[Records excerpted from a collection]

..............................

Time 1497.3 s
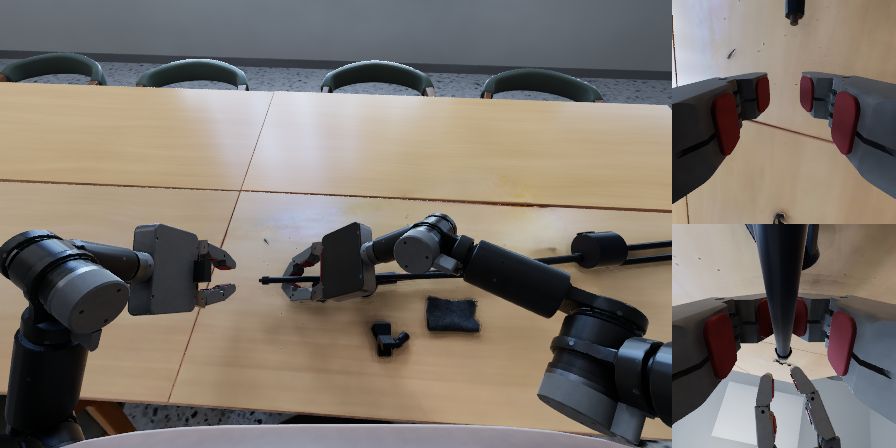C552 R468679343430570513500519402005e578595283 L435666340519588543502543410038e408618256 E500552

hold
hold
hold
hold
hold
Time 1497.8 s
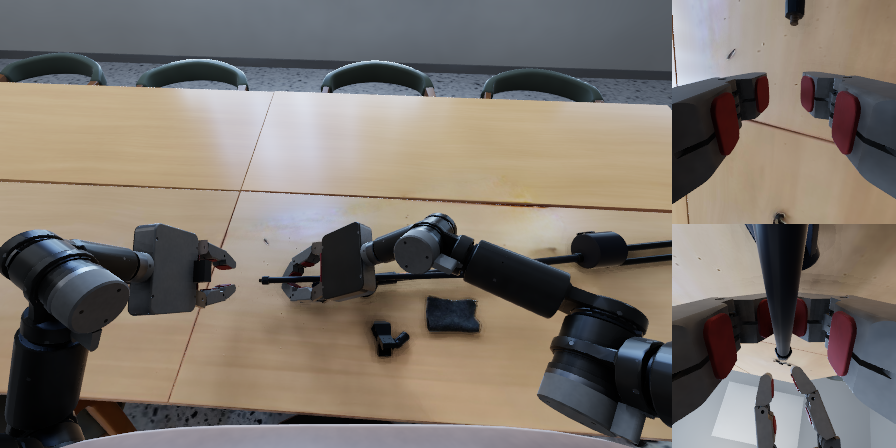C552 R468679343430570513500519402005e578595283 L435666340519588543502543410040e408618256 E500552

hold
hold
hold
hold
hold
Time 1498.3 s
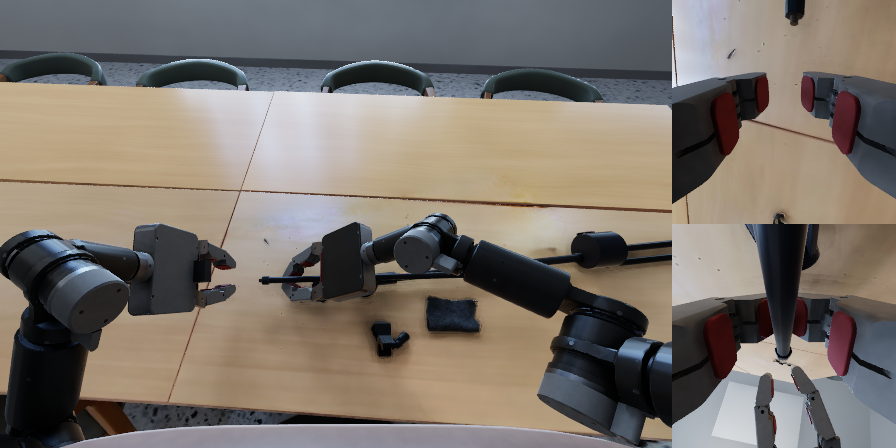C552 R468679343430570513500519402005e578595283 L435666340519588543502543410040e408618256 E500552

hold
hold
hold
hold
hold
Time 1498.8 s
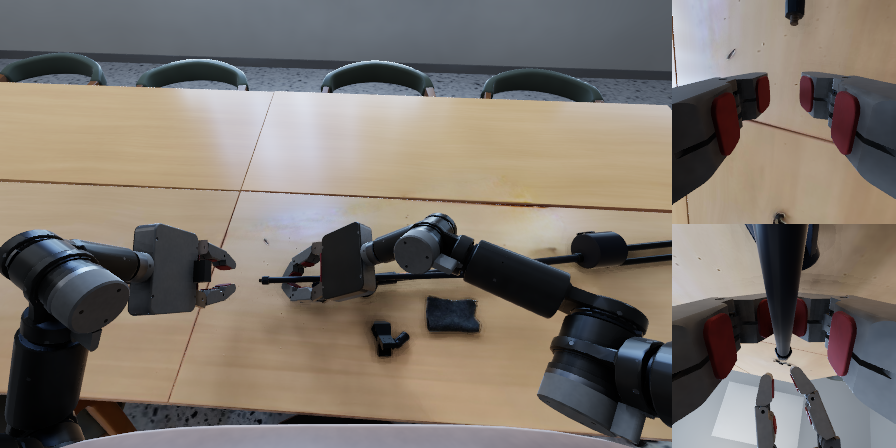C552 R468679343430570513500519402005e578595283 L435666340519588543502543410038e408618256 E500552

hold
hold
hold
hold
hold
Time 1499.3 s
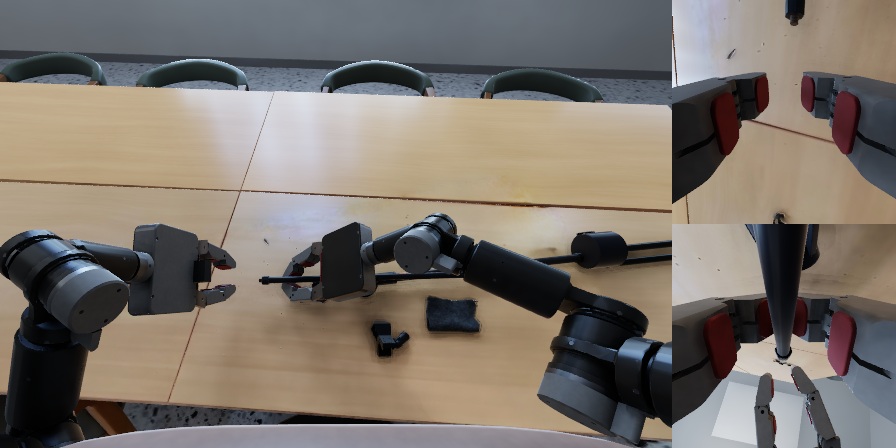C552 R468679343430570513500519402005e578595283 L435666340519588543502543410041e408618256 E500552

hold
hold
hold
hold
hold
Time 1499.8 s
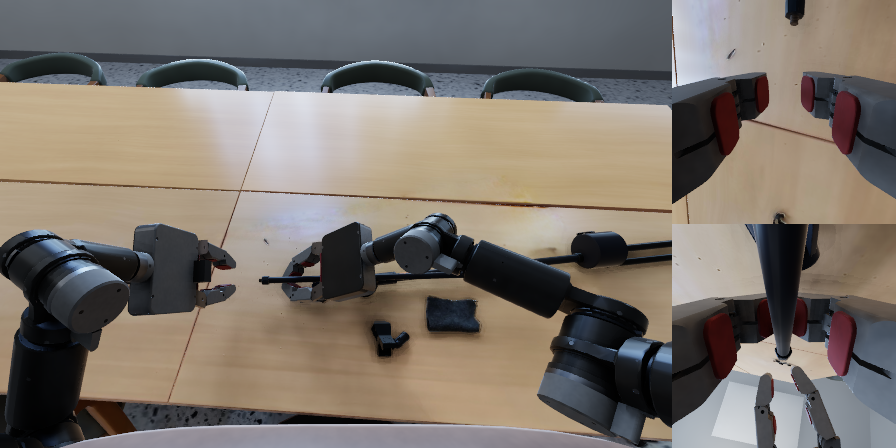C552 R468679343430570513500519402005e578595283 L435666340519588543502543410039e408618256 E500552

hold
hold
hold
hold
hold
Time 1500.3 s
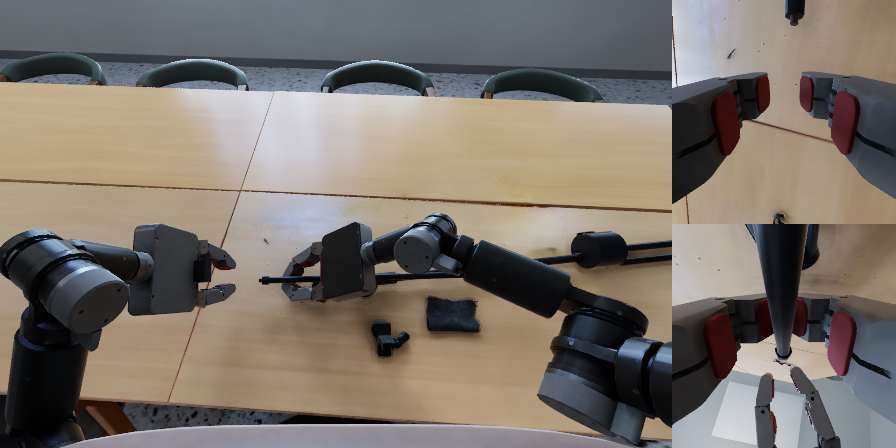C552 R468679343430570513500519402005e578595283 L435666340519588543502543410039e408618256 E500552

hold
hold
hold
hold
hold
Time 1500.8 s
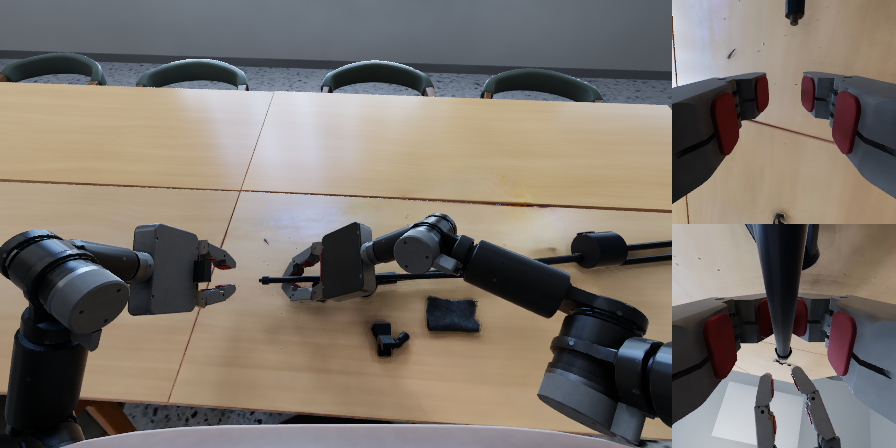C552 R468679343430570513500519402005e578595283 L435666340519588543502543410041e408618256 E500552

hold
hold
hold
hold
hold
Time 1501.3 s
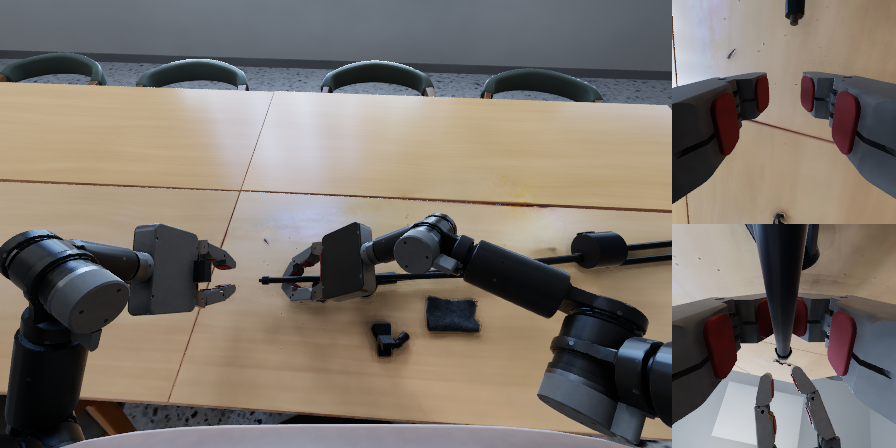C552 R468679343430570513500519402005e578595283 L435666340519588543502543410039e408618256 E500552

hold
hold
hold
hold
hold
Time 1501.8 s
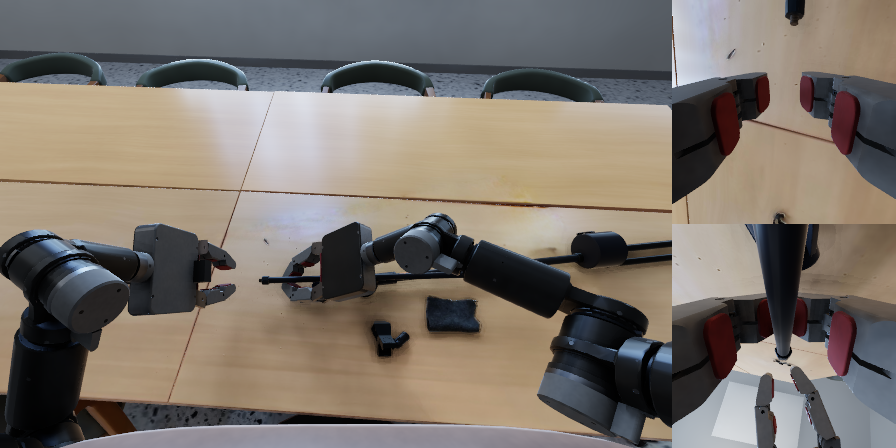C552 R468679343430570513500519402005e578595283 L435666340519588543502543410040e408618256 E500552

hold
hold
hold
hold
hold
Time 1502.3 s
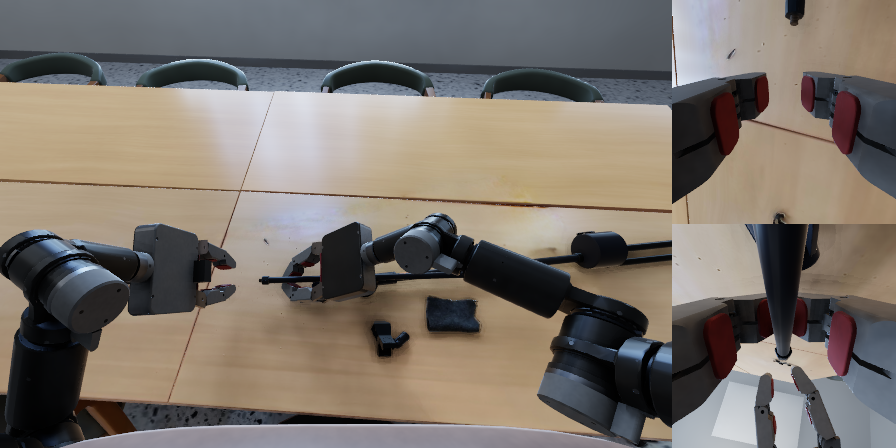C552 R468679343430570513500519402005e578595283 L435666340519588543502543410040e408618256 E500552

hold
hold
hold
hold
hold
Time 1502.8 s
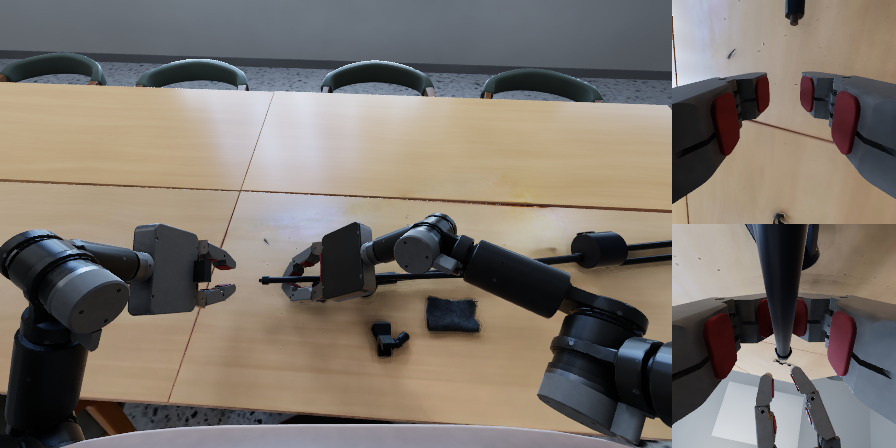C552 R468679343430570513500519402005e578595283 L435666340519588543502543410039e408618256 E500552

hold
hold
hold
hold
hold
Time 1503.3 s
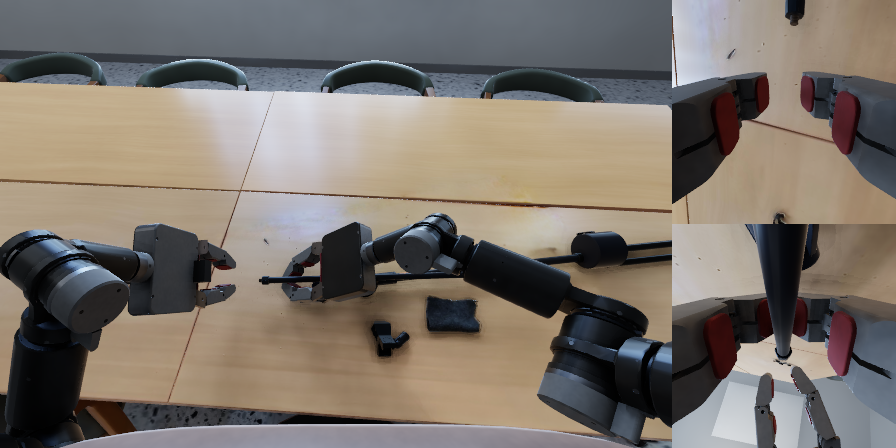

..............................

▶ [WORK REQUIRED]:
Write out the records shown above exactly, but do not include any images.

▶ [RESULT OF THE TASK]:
Time 1497.3 s
C552 R468679343430570513500519402005e578595283 L435666340519588543502543410038e408618256 E500552

hold
hold
hold
hold
hold
Time 1497.8 s
C552 R468679343430570513500519402005e578595283 L435666340519588543502543410040e408618256 E500552

hold
hold
hold
hold
hold
Time 1498.3 s
C552 R468679343430570513500519402005e578595283 L435666340519588543502543410040e408618256 E500552

hold
hold
hold
hold
hold
Time 1498.8 s
C552 R468679343430570513500519402005e578595283 L435666340519588543502543410038e408618256 E500552

hold
hold
hold
hold
hold
Time 1499.3 s
C552 R468679343430570513500519402005e578595283 L435666340519588543502543410041e408618256 E500552

hold
hold
hold
hold
hold
Time 1499.8 s
C552 R468679343430570513500519402005e578595283 L435666340519588543502543410039e408618256 E500552

hold
hold
hold
hold
hold
Time 1500.3 s
C552 R468679343430570513500519402005e578595283 L435666340519588543502543410039e408618256 E500552

hold
hold
hold
hold
hold
Time 1500.8 s
C552 R468679343430570513500519402005e578595283 L435666340519588543502543410041e408618256 E500552

hold
hold
hold
hold
hold
Time 1501.3 s
C552 R468679343430570513500519402005e578595283 L435666340519588543502543410039e408618256 E500552

hold
hold
hold
hold
hold
Time 1501.8 s
C552 R468679343430570513500519402005e578595283 L435666340519588543502543410040e408618256 E500552

hold
hold
hold
hold
hold
Time 1502.3 s
C552 R468679343430570513500519402005e578595283 L435666340519588543502543410040e408618256 E500552

hold
hold
hold
hold
hold
Time 1502.8 s
C552 R468679343430570513500519402005e578595283 L435666340519588543502543410039e408618256 E500552

hold
hold
hold
hold
hold
Time 1503.3 s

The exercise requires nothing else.